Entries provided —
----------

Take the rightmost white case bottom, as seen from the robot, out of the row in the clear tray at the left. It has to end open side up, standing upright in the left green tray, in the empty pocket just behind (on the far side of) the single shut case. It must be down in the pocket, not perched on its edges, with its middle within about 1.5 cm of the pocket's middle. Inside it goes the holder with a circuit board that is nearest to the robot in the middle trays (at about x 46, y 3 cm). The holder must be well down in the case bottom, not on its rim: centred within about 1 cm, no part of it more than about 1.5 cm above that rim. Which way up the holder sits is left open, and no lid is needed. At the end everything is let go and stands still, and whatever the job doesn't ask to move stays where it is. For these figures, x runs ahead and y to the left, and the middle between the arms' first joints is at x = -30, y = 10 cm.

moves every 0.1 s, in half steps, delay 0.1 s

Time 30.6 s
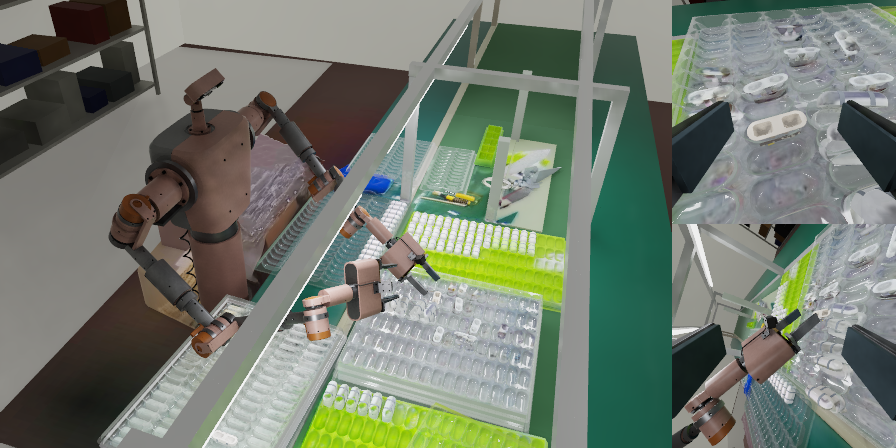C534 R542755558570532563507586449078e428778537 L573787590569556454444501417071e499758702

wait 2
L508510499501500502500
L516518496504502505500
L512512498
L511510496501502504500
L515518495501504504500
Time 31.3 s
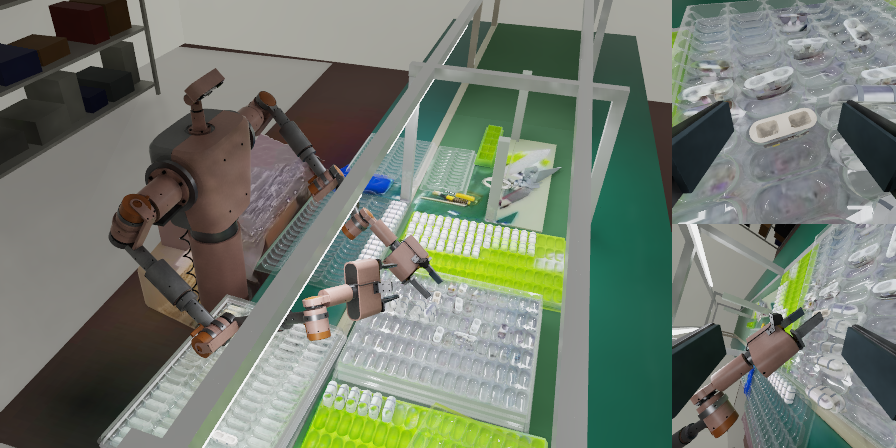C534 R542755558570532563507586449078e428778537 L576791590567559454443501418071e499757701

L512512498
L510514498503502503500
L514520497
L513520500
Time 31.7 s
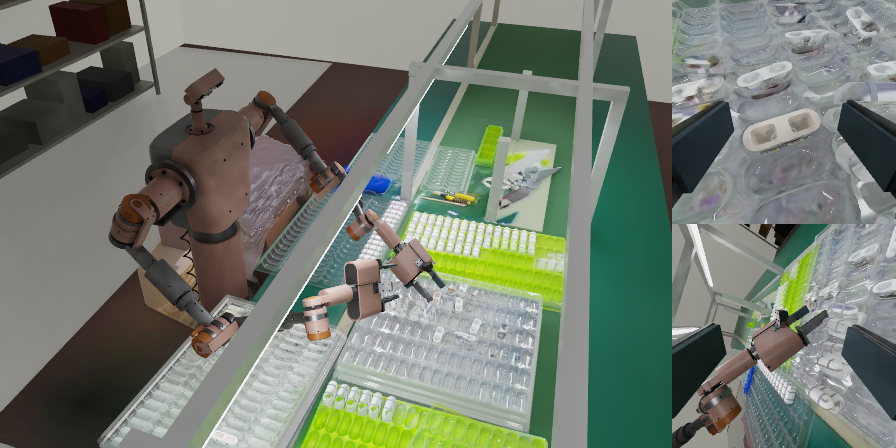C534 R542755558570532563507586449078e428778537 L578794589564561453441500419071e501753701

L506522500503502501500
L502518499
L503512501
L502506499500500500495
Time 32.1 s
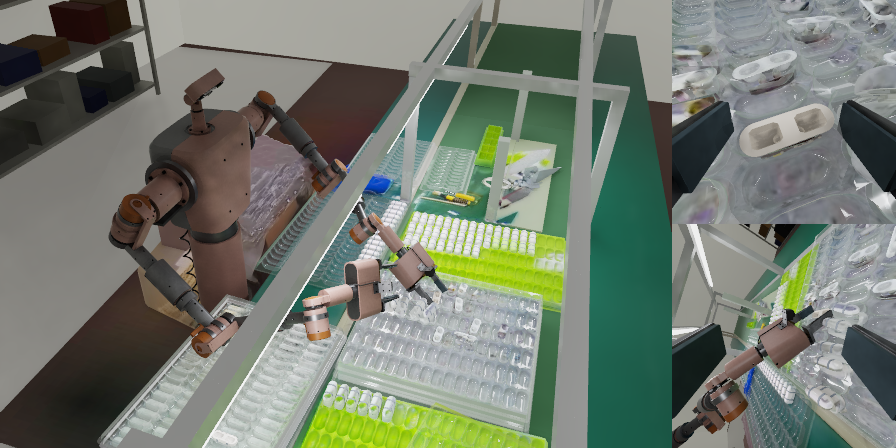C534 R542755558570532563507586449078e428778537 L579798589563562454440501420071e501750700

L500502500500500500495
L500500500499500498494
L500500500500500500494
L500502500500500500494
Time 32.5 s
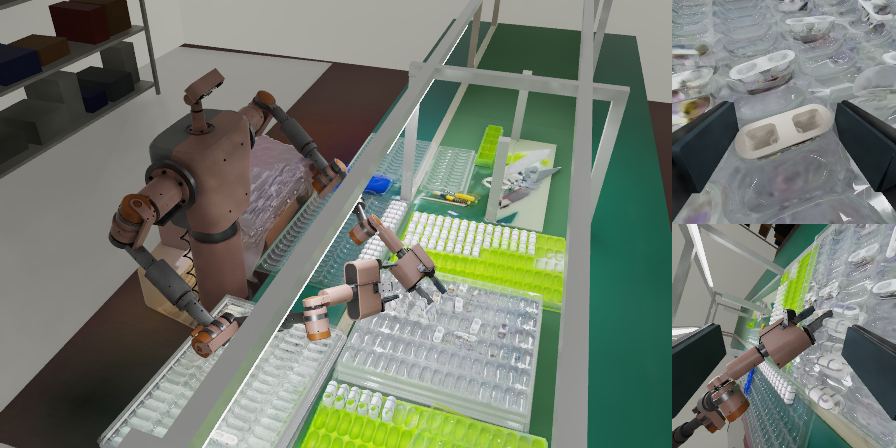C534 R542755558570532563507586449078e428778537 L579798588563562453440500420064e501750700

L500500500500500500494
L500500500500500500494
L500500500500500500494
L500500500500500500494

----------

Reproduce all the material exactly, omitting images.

Take the rightmost white case bottom, as seen from the robot, out of the row in the clear tray at the left. It has to end open side up, standing upright in the left green tray, in the empty pocket just behind (on the far side of) the single shut case. It must be down in the pocket, not perched on its edges, with its middle within about 1.5 cm of the pocket's middle. Inside it goes the holder with a circuit board that is nearest to the robot in the middle trays (at about x 46, y 3 cm). The holder must be well down in the case bottom, not on its rim: centred within about 1 cm, no part of it more than about 1.5 cm above that rim. Which way up the holder sits is left open, and no lid is needed. At the end everything is let go and stands still, and whatever the job doesn't ask to move stays where it is. For these figures, x runs ahead and y to the left, and the middle between the arms' first joints is at x = -30, y = 10 cm.

moves every 0.1 s, in half steps, delay 0.1 s

Time 30.6 s
C534 R542755558570532563507586449078e428778537 L573787590569556454444501417071e499758702

wait 2
L508510499501500502500
L516518496504502505500
L512512498
L511510496501502504500
L515518495501504504500
Time 31.3 s
C534 R542755558570532563507586449078e428778537 L576791590567559454443501418071e499757701

L512512498
L510514498503502503500
L514520497
L513520500
Time 31.7 s
C534 R542755558570532563507586449078e428778537 L578794589564561453441500419071e501753701

L506522500503502501500
L502518499
L503512501
L502506499500500500495
Time 32.1 s
C534 R542755558570532563507586449078e428778537 L579798589563562454440501420071e501750700

L500502500500500500495
L500500500499500498494
L500500500500500500494
L500502500500500500494
Time 32.5 s
C534 R542755558570532563507586449078e428778537 L579798588563562453440500420064e501750700

L500500500500500500494
L500500500500500500494
L500500500500500500494
L500500500500500500494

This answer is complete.